The ink storage tube 7 is a tubular body, which is opened at both ends and formed by resin extrusion molding. A rear part of the holder 6 with the tip body 2 is press fit and fastened to the opening part of the front end of the ink storage tube 7. The tail plug 8 having an air passage hole passing therethrough is press fit and fastened to the opening part of the rear end of the ink storage tube 7. The ink storage tube 7 is filled with an ink 71 (e.g., a aqueous gel ink having a shear viscosity reducing, or an oil-based ink of an intermediate viscosity), and grease like follower material 72 which is located at the rear end of the ink 71 and moves forward with consumption of the ink 71.
The tip body 2 consists of a straight cylindrical member (outside diameter=0.8 mm, and inside diameter=0.52 mm) made of metal (for example, austenite stainless steel, such as SUS304 or SUS321). An edge part 21, which is inwardly bent and annular as viewed from top, is formed at the apex of the tip body 2 by inward press deforming.
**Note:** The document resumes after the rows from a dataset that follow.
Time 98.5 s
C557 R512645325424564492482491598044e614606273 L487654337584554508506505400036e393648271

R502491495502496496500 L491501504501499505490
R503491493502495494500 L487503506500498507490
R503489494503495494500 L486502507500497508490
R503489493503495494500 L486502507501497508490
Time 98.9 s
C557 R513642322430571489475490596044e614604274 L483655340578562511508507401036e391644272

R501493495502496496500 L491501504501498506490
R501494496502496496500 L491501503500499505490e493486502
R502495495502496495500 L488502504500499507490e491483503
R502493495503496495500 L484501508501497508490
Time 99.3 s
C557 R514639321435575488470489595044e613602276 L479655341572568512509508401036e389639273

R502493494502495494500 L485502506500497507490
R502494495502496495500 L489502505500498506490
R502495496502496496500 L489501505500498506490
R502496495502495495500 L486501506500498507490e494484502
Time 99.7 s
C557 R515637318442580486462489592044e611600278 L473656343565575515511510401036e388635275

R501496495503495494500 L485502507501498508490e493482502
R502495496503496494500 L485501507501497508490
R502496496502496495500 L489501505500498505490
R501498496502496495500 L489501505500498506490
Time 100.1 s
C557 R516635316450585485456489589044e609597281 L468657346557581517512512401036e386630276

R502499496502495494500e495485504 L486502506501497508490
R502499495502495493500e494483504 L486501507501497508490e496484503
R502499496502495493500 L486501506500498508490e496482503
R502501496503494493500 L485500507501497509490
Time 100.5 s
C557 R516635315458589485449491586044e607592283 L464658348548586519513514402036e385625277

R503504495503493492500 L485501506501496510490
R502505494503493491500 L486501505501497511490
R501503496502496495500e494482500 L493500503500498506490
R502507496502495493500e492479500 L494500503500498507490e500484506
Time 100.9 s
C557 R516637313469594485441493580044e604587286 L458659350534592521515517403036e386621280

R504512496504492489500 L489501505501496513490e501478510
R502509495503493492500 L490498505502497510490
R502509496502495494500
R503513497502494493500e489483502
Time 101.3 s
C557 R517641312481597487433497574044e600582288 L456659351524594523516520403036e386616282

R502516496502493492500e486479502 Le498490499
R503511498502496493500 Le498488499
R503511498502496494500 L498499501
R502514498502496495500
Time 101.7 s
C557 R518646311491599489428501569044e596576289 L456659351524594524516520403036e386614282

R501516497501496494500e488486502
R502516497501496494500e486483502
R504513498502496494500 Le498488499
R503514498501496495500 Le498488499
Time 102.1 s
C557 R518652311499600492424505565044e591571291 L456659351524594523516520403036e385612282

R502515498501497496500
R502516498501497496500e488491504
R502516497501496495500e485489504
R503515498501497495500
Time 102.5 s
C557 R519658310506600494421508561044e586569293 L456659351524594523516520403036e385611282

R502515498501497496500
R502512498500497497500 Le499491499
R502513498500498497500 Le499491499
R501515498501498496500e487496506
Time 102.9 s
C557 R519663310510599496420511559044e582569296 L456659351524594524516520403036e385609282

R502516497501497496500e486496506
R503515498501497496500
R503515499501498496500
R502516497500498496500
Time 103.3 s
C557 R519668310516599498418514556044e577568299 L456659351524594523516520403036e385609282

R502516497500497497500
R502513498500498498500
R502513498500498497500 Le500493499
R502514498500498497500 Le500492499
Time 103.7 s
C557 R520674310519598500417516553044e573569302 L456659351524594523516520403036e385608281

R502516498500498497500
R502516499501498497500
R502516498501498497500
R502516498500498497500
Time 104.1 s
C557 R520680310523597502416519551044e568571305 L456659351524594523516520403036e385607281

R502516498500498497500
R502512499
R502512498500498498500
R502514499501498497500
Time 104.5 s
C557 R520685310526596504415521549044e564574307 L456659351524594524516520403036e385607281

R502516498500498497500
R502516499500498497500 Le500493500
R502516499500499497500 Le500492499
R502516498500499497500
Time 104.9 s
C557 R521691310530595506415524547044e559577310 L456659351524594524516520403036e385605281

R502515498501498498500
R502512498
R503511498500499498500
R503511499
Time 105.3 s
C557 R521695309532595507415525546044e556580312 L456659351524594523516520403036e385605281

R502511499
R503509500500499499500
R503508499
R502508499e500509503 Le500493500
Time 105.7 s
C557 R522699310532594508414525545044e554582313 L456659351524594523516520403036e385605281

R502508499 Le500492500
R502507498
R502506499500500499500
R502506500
Three inward protrusions 22 (i.e., ball receiving seats), while being equiangularly arranged, are formed, by inward press deforming, on the inner side wall of the tip body 2, which is located rearwardly of the edge part 21. A ball 3 (outside diameter=0.5 mm) is rotatably embraced at a part (i.e., ball embracing part) between the inner surface of the edge part 21 and the front surface of the inward protrusions 22.
Ink outflow gaps 4, which extend outwardly from the center of the tip body in three radial directions, are formed each between the adjacent inward protrusions 22. A rod part 51 of the spring section 5 is passed through the center of a space defined by the ink outflow gaps 4, and the tip of the rod part 51 is brought into contact with the rear face of the ball 3 to thereby urge the ball 3 forward.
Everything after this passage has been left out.